SQL Self-Join Practice with Examples

Q: When should I use a self-join instead of a window function?

Self-joins for non-adjacent row comparisons (LAG/LEAD only access fixed offsets), finding pairs sharing an attribute, or complex join conditions beyond simple ordering. Window functions for consecutive row comparisons or running aggregates. In interviews, if you can solve it with a window function, that's usually the cleaner answer.

Q: How do I avoid duplicate pairs in a self-join?

Use a.id < b.id in the JOIN condition instead of a.id != b.id. The < ensures each pair appears exactly once (A,B but not B,A) and excludes self-pairs (A,A). Using != gives both (A,B) and (B,A), doubling results. Interviewers specifically watch for this.

Q: Are self-joins slow on large tables?

They create a cross product filtered by the join condition, so they can be expensive.

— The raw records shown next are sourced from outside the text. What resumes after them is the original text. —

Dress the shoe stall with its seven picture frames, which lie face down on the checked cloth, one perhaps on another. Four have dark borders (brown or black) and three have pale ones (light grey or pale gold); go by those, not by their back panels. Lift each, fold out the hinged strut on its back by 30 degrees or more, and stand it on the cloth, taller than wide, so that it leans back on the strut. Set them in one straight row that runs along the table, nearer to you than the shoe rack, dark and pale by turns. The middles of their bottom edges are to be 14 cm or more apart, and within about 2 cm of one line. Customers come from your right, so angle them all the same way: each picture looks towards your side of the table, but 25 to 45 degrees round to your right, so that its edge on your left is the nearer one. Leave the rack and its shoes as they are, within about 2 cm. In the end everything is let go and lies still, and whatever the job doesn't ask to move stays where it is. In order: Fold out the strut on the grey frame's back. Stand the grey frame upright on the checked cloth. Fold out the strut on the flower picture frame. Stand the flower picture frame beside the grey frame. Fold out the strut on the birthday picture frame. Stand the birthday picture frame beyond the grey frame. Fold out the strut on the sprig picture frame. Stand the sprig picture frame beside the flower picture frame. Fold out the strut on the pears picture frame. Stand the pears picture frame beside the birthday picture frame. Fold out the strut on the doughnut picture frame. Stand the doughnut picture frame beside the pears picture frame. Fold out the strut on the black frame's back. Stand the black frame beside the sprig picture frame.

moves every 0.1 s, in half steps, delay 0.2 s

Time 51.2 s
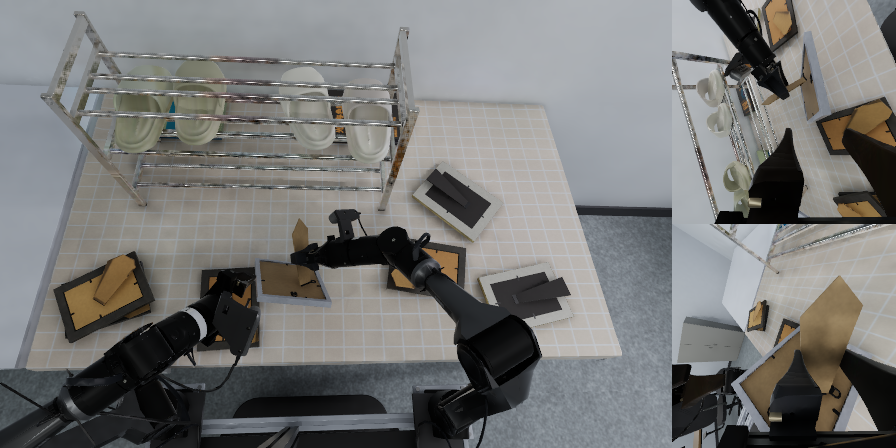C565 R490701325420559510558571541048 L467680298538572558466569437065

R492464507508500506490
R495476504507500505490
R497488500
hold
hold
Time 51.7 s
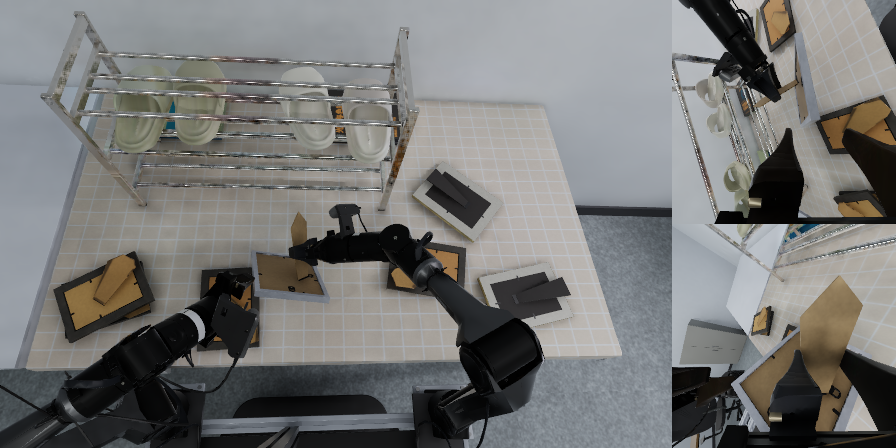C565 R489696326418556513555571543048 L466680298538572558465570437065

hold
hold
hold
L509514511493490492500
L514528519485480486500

The key is having an index on the join column. Self-join on employees.manager_id with an index on id is fast. Self-join for all pairs in a million-row table without good filtering is a performance problem. Mention indexing and row count awareness.

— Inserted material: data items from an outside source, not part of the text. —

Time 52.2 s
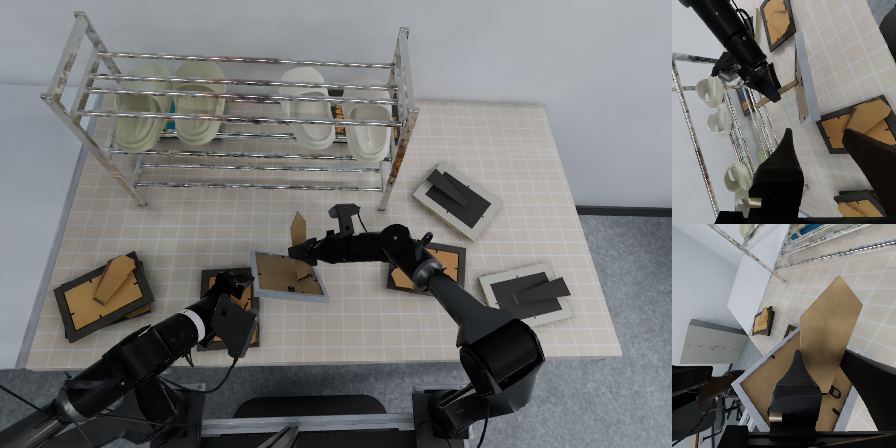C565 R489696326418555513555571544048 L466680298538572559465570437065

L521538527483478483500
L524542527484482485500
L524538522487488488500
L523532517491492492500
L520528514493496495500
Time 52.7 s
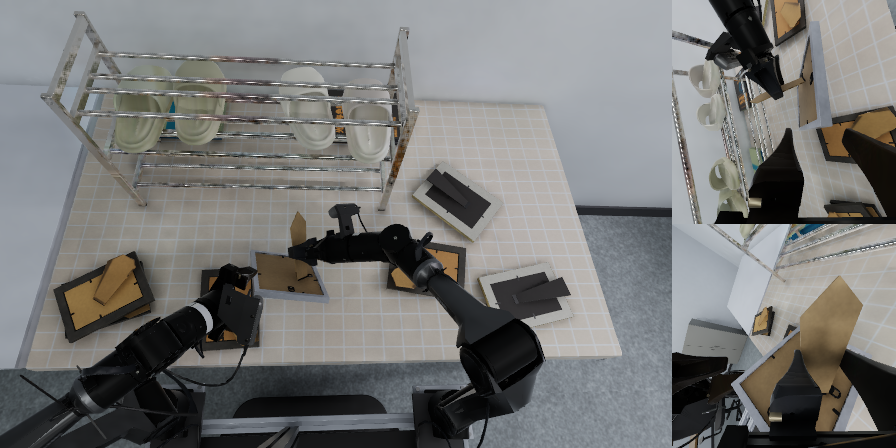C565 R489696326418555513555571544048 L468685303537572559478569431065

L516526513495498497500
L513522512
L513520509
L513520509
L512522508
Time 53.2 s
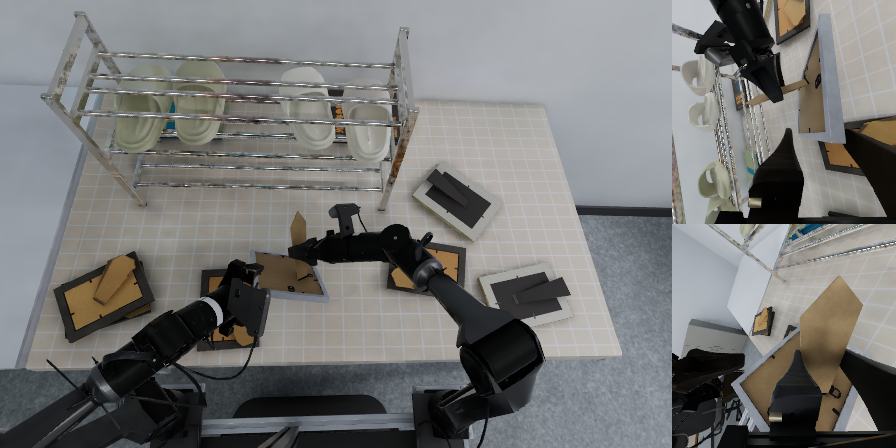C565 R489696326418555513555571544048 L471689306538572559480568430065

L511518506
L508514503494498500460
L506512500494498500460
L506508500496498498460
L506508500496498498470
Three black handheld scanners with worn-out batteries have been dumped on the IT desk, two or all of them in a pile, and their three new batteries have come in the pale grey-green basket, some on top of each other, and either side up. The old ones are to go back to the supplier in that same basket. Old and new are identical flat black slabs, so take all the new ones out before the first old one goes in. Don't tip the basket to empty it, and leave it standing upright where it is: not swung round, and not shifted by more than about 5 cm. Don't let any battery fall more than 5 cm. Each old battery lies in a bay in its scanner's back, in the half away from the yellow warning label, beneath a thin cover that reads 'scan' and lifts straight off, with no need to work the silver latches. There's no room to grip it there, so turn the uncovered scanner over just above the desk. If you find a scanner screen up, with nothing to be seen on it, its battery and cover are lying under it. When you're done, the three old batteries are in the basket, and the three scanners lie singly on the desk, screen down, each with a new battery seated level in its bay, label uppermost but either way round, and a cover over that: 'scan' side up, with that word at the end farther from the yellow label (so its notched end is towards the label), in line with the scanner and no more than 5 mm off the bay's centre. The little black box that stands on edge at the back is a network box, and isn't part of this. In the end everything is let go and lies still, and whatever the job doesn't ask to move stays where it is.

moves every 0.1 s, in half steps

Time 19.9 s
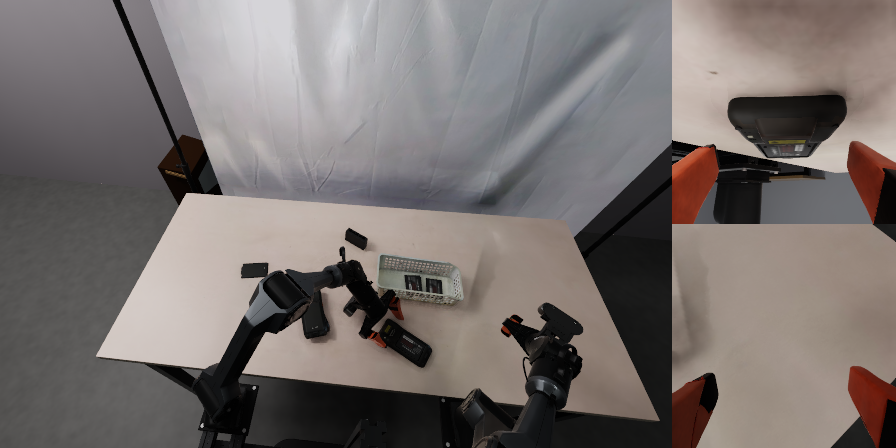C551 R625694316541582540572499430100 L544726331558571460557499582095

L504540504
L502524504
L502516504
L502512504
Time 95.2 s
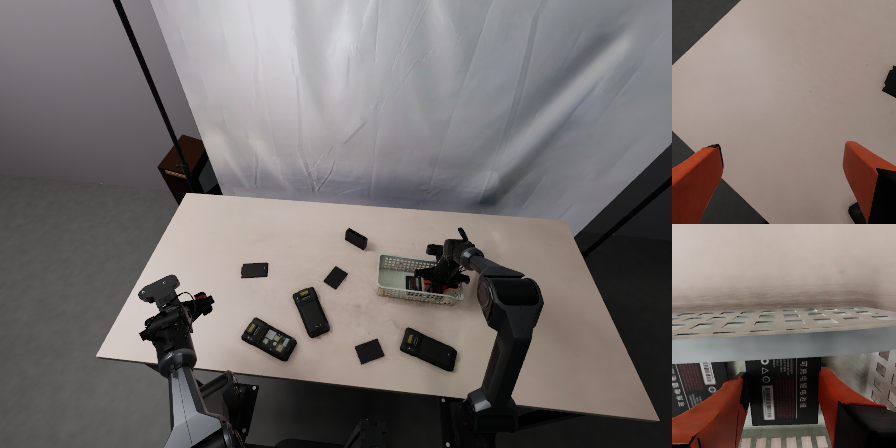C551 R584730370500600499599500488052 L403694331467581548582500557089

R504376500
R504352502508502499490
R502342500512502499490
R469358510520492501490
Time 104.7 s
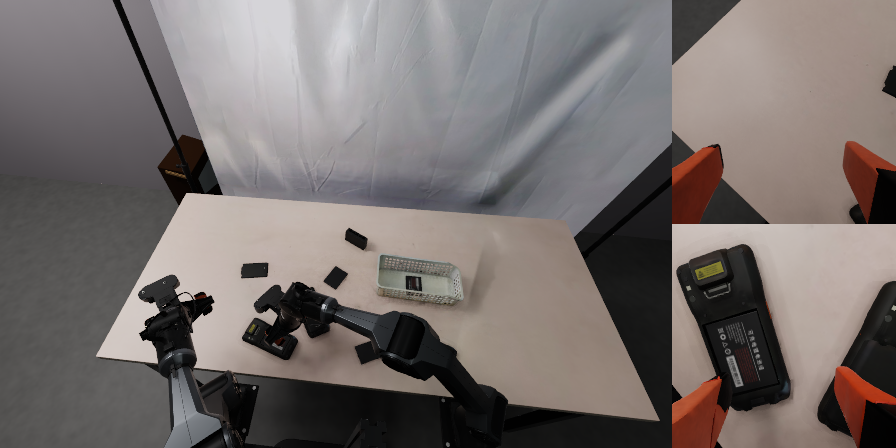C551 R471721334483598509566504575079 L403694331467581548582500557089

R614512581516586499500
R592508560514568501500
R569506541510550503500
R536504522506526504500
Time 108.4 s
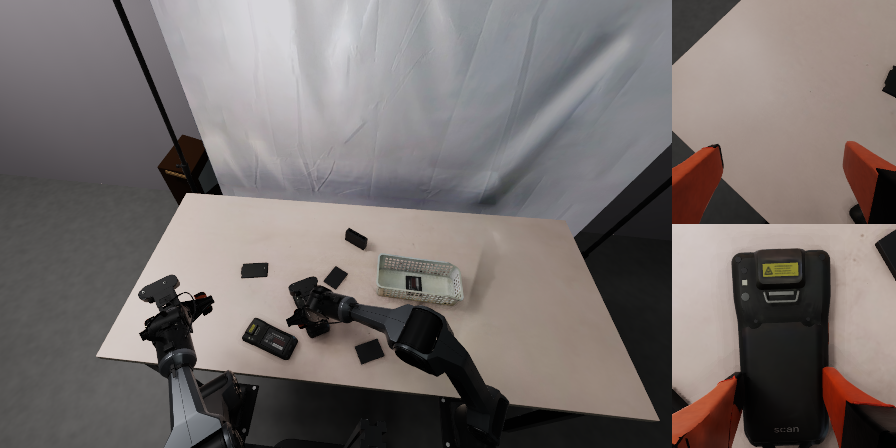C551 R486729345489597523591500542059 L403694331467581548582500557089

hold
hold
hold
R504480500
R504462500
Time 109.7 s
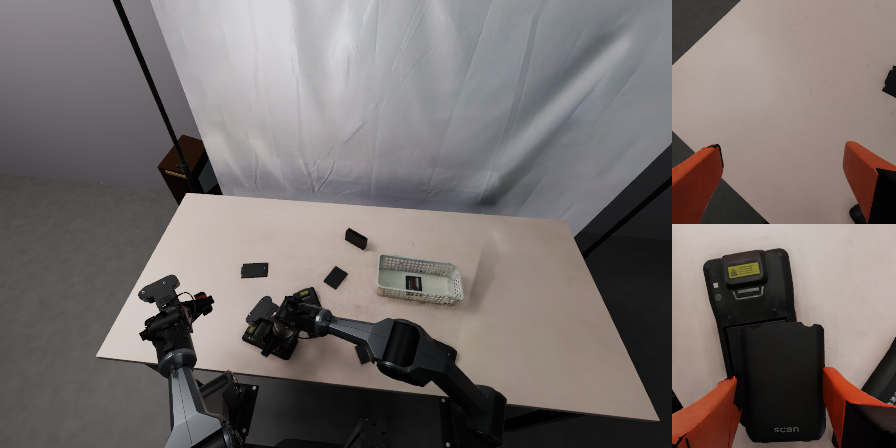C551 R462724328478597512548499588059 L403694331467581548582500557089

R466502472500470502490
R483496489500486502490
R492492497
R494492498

Q: Can I self-join more than twice?

Yes. Multi-level hierarchy queries commonly chain 3-4 self-joins. Each join adds one level. For arbitrary-depth hierarchies, use a recursive CTE instead. Rule of thumb: depth fixed and small (under 5 levels) → chained self-joins. Depth varies → WITH RECURSIVE.

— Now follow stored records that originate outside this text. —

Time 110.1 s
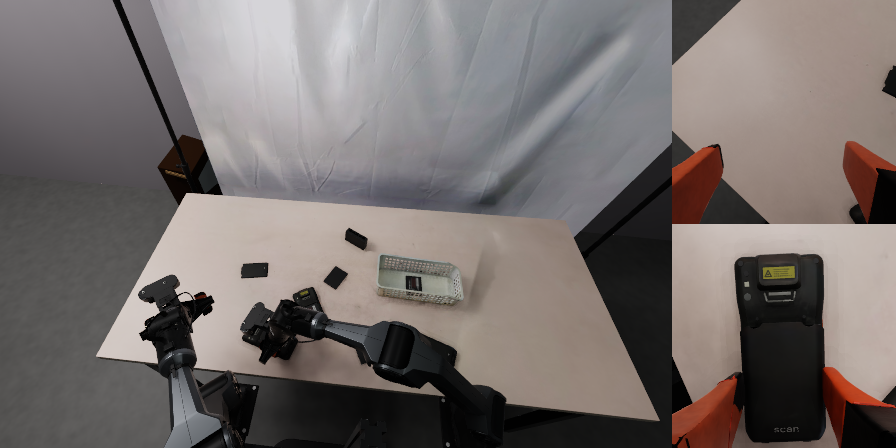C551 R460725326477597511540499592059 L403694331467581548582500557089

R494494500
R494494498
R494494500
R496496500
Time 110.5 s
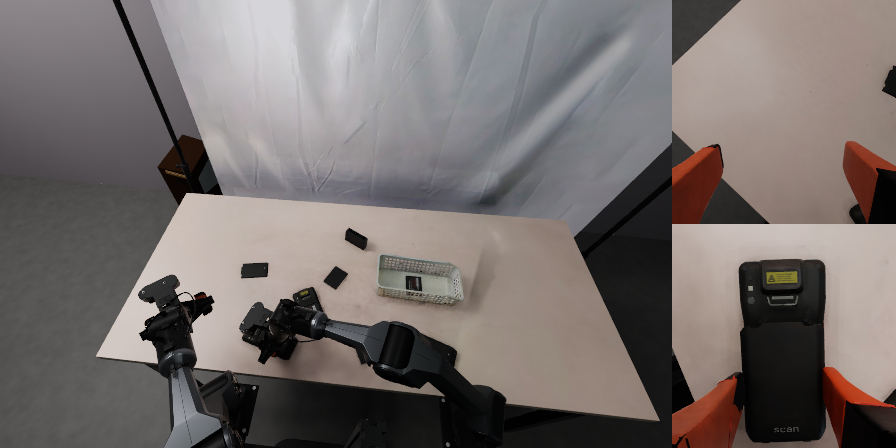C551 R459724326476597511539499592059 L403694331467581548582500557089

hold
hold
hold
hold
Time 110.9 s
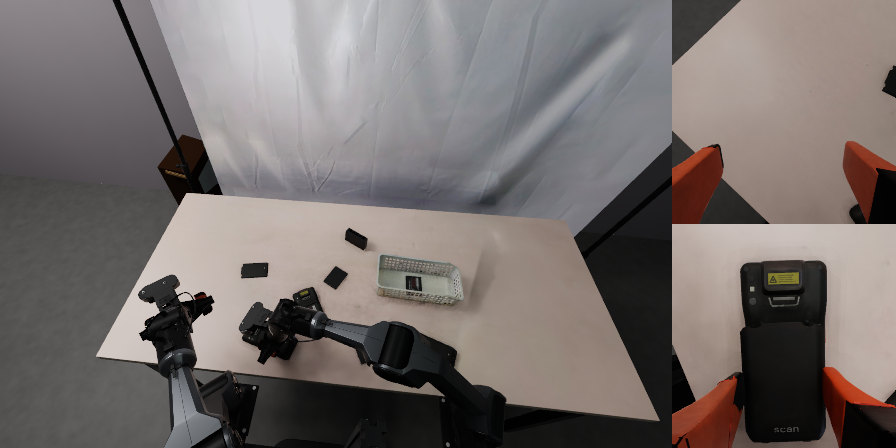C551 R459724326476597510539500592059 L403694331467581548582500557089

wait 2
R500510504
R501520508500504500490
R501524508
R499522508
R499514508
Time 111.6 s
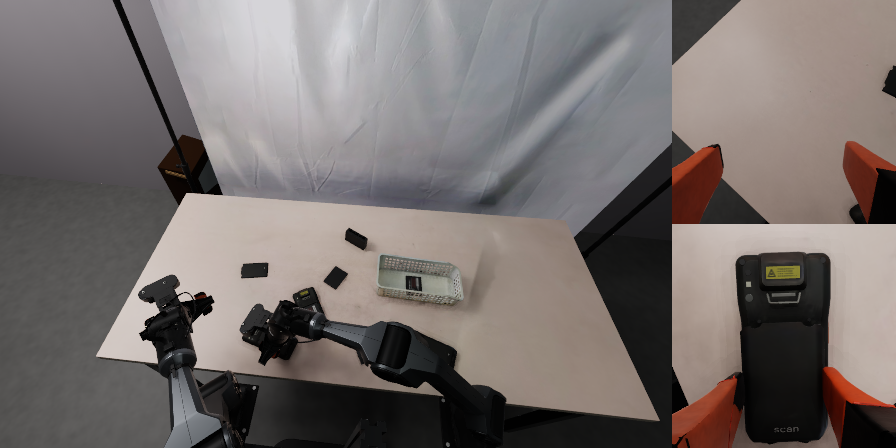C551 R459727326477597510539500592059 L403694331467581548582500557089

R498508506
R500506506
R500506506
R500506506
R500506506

Self-joins are a subset of the JOIN category (~20% of SQL questions). They appear most often in problems involving hierarchical data, consecutive-event detection, and row-pair comparison.

What this guide covers

Self-joins are a subset of JOINs (~20% of SQL questions). They appear most in hierarchical data, consecutive-event detection, and row-pair comparison. Four patterns cover the majority of interview self-join questions: hierarchy traversal, row comparisons, finding pairs, gap detection. Window functions replaced self-joins for many common cases (LAG/LEAD), but self-joins still win for finding all pairs and for chained hierarchy queries.

Four self-join patterns

Hierarchy traversal

The classic self-join. A table references itself through a foreign key (manager_id pointing to id in the same employees table). Handles org charts, category trees, parent-child relationships in a single table. Use cases: find each employee + their manager; list all direct reports for a manager; build multi-level org charts (chain multiple self-joins); find root nodes (WHERE manager_id IS NULL). Interview tip: always LEFT JOIN for hierarchies, not INNER JOIN. INNER drops the CEO (or any root node) because their manager_id is NULL.

Row comparisons within a table

Compare each row to another row in the same table based on a relationship (consecutive dates, same user different time periods). The standard approach before window functions existed. Use cases: day-over-day or period-over-period changes; compare each row to a baseline; find the next event after a specific type; deltas between consecutive records. Interview tip: LAG/LEAD window functions now handle most of these more cleanly. Self-joins still win when comparing non-adjacent rows or when the comparison logic is complex.

Finding pairs

Find all pairs of rows that share a common attribute. Key trick: use a.id < b.id (not !=) to avoid both duplicate pairs and self-pairing. Each pair appears exactly once. Use cases: users in the same group; products bought together; students enrolled in same courses; mutual connections in a social graph. Interview tip: forgetting the < condition (using != instead) doubles the result with reversed pairs. Forgetting it entirely includes self-pairs. Interviewers watch for this.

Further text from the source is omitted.